Новоюртинск, октябрь 1851 года
Дума о побеге давно зрела в новоюртинских казармах. Так что даже и агитировать не потребовалось, а что тут еще агитировать? Центробежен русский человек; вечно чувствует над собой злую власть места, к которому прикрепощен. Оттого и разбрызнулся по всему материку, ища место незлое, не ворошащее в нем углей жестокости. Оттого русская история – выплескивающая в пространства, взламывающая тюремную решеть параллелей-меридианов, чтобы – дальше, дальше, – в такие системы координат, относительно которых тело движется, как захотит левая нога и куда махнет правая рука, только бы отыскать новое место и новое небо. Новоюртинск ведь тоже поначалу казался «новым небом». Вгляделись – нет, ветхое оно: те же в нем канцелярские ангелы с огненными мечами и плетями, та же тоска в мироколице разлита и с редких облаков сеется.
А где-то недалеко – только перемахни степь-пустыню – плещет Восток. И не такой, как здесь, с подгнившими – вот-вот рухнут – минаретиками и ленивой татарвой, то вспоминающей русский язык, то забывающей, смотря по выгоде… На том Востоке неслыханные деревья-травы и яблони целый год обвисают плодами. И небо там теплое и сладкое, хоть запрокидывай голову и хлебай его ртом.
– Да, – соглашался Грушцов. – Наших там, говорят, тысячи, тысячи. Все рабы. А если вскрыть их гаремы, сколько, говорят, русских женщин и девушек под глухими платками сидят…
– А земли те раньше христианскими были, – вступил из угла еще один голос. – Даниил-пророк там захоронен и три волхва, которые к Христу на поклонение ходили. Там три дома и мощи их.
Шло собрание – прямо в Николенькиной избе, в табачных сумерках. Со двора гремел цепью Шайтан.

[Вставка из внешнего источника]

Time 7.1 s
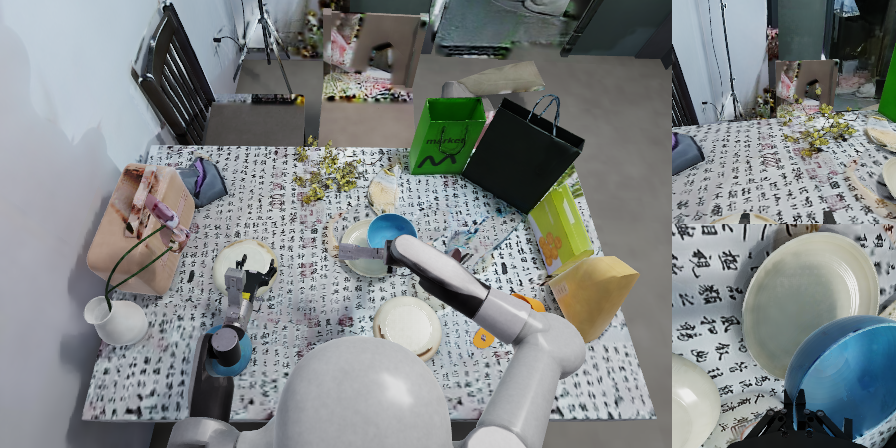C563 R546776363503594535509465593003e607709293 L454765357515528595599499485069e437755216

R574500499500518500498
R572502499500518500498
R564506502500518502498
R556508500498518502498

Было еще что-то, о чем здесь не говорили.
О ком молчали, осыпаясь виноватыми взглядами.
После смерти Павлушка словно рос, расширяясь в значении. Вспоминались его слова, случаи из его тихой и неторжественной жизни. Особенно горела в памяти его экзекуция; никто уже не помнил ее повода; кто-то сказал про волосы, но на неуместного шутника зашикали и даже толкнули в грудь.

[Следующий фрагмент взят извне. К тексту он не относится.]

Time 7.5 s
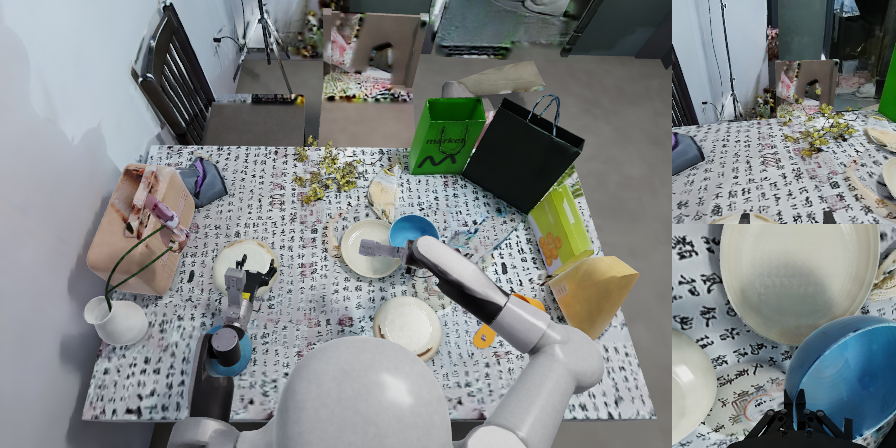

Николай Триярский, как друг Павлушки, озарился этим светом: его звали, на него смотрели, от него ждали поступков. Его любили и раньше, но осторожной любовью, не без ухмылки. Теперь они вдруг распустились к нему цветами симпатии – мелкими и невзрачными, как все, что только способно расцвести под хмурым солнцем казармы.
Была еще одна причина Николенькиной славы.

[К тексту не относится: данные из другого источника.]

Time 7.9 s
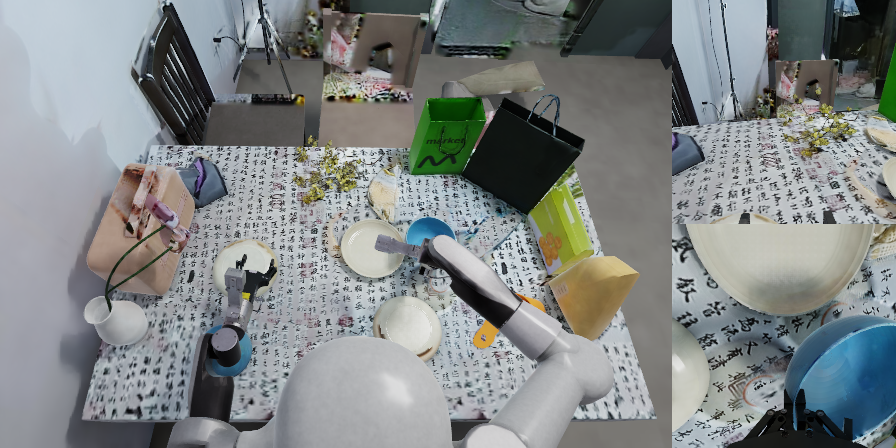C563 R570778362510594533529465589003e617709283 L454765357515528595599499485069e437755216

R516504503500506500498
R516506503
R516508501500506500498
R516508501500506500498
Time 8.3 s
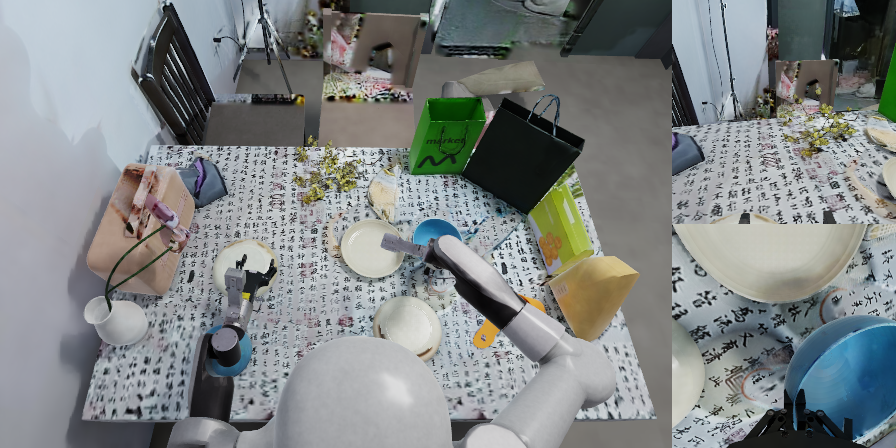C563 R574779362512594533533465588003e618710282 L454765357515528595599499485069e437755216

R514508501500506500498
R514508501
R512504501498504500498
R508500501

Его тихое, но все более осязаемое всемогущество. Проявилось оно вдруг, без умысла. Николенька шел по Оренбургской, углубившись в шинель от ветра; сжимал одну из звезд. Вдруг – Пукирев со свитой: «Куда это вы, а?!» Вспомнился Пукиреву Николенькин побег из-под ареста (а что тот под самыми пулями всю осаду простоял – забылось); рыгнул Пукирев огнем и дымом, всю свиту к стенам прижало. Только Николенька хрустальнейше улыбнулся, и шагнул прямо под огненные языцы, и влепил в пукиревские раздутые паруса такую пощечину, что градоначальник в лужу сел, словно для него налитую. Сидит, изо рта дымок ползет, на свиту: «Что смотрите? Не видите: поскользнулся? Сколько раз говорил здесь досок набросать, чтобы сообщение не затруднялось!» Все бросились вынимать начальство, а Николенька, потирая ладонь, отправился дальше – чувствуя, что совершил нечто полезное. Правда, что именно – сразу же забыл, да и все забыли, и свита, и сам Саторнил Самсоныч (только во сне, в перинах, оборонял щеку и кричал: «Пожалуюсь!»). Однако что-то отложилось в головах очевидцев; начальство при виде Николеньки приторнилось улыбками, и даже Маринелли вдруг как-то особенно посмотрел на своего родственника – словно впервые увидал.